10 000 Zuschauer und Teilnehmer sollten es werden, etwa 1500 waren es: Der weltweit erste grenzüberschreitende Christopher-Street-Day (CSD) Konstanz-Kreuzlingen hat diese Erwartung nicht erfüllt. Die Verantwortlichen sind dennoch mit der Parade zufrieden. Kritik äußern Homosexuelle aus der Schweiz. Sie hatten sich mehr Rückhalt von der Kreuzlinger Stadtspitze erwartet.
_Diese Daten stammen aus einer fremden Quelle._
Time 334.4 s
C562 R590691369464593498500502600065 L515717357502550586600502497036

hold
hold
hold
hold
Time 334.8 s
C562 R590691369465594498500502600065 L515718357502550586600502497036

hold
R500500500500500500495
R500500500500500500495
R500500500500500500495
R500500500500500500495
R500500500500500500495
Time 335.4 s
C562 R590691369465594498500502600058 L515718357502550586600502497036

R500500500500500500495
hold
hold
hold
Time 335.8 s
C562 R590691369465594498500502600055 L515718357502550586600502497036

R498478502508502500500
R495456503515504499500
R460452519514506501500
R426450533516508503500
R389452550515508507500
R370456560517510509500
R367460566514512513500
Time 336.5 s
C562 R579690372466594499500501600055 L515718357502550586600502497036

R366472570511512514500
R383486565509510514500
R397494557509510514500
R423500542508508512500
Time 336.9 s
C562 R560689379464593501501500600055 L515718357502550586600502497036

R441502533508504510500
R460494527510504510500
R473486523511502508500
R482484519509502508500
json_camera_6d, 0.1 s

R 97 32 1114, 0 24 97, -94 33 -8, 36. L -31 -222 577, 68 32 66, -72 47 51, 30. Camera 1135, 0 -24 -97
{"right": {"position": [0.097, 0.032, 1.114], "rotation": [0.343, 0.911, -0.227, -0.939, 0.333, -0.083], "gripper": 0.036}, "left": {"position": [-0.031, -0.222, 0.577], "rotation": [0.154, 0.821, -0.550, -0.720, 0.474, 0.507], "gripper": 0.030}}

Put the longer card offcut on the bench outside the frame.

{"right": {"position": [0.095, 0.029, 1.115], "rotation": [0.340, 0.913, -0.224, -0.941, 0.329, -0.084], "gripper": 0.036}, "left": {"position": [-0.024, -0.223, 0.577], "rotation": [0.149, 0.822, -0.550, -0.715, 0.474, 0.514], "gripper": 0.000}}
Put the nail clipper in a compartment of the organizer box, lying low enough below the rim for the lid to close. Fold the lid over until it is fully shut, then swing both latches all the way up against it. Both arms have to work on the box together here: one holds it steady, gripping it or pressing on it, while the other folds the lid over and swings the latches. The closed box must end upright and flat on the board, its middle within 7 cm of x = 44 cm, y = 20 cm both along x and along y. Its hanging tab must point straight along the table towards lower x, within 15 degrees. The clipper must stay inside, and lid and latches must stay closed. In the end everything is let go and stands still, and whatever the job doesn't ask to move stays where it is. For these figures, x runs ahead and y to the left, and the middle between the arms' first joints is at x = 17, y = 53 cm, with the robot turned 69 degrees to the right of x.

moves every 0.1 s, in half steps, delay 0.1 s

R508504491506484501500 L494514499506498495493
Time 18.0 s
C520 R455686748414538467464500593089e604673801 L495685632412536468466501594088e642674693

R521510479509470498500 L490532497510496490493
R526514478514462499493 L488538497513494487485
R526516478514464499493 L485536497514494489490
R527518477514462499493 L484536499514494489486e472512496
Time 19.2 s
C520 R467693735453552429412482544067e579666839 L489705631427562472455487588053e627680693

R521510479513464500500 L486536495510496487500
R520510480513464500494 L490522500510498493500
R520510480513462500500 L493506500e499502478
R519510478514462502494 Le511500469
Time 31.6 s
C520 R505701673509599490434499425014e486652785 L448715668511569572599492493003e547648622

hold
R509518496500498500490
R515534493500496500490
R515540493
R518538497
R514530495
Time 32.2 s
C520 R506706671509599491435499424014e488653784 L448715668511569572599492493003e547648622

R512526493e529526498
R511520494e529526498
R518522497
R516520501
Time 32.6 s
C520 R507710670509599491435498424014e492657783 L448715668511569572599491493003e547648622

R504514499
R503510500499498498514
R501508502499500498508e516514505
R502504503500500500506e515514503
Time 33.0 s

Konstanz – Der starke Regen hat vermutlich einige Zuschauer gekostet. Rund 400 Akteure warben am Samstag mit ihrem Umzug für mehr Toleranz gegenüber Homo- und Transsexuellen. Die Parade war schrill, bunt und laut. Mit Technomusik setzte sich der CSD-Tross am Kreuzlinger Hafen in Bewegung. Am Zoll stoppte der Zug. Travestie-Star Lilo Wanders, Fernsehmoderator Ralf Morgenstern und Stefan Baier, Vorsitzender des veranstaltenden CSD-Vereins Konstanz, setzen bei musikalischer Begleitung durch die Europahymne symbolisch den Fuß über den Grenzstrich. Damit wollten sie aufzeigen: Wir sind ein Europa, es soll bei keinem Thema keine Grenzen geben. Vor den Augen der Zuschauer am Wegesrand zogen die 18 Gruppierungen, zumeist Homosexuelle, über die Laube bis zur Marktstätte zur Kundgebung. Auf dem gut gefüllten Platz sagte CSD-Vorsitzender Baier: „Wir sind auf dem Weg, aber noch nicht am Ziel.“ Damit spielte er auf die in seinen Augen noch mangelnde Gleichberechtigung Homo-, Bi- und Transsexueller bei Heirat, Adoption und im Beruf an. Länder wie Spanien seien positive Beispiele. Er forderte auch eine neutrale Sexualpädagogik an Schulen. Zahlreiche Redner unterstrichen diese Wünsche den gesamten Tag über. Denn im Stadtgarten gab es noch ein ausgedehntes Showprogramm unter anderem mit Lilo Wanders (siehe Interview Seite Leute!), Ralf Morgenstern und Didi Knoblauch.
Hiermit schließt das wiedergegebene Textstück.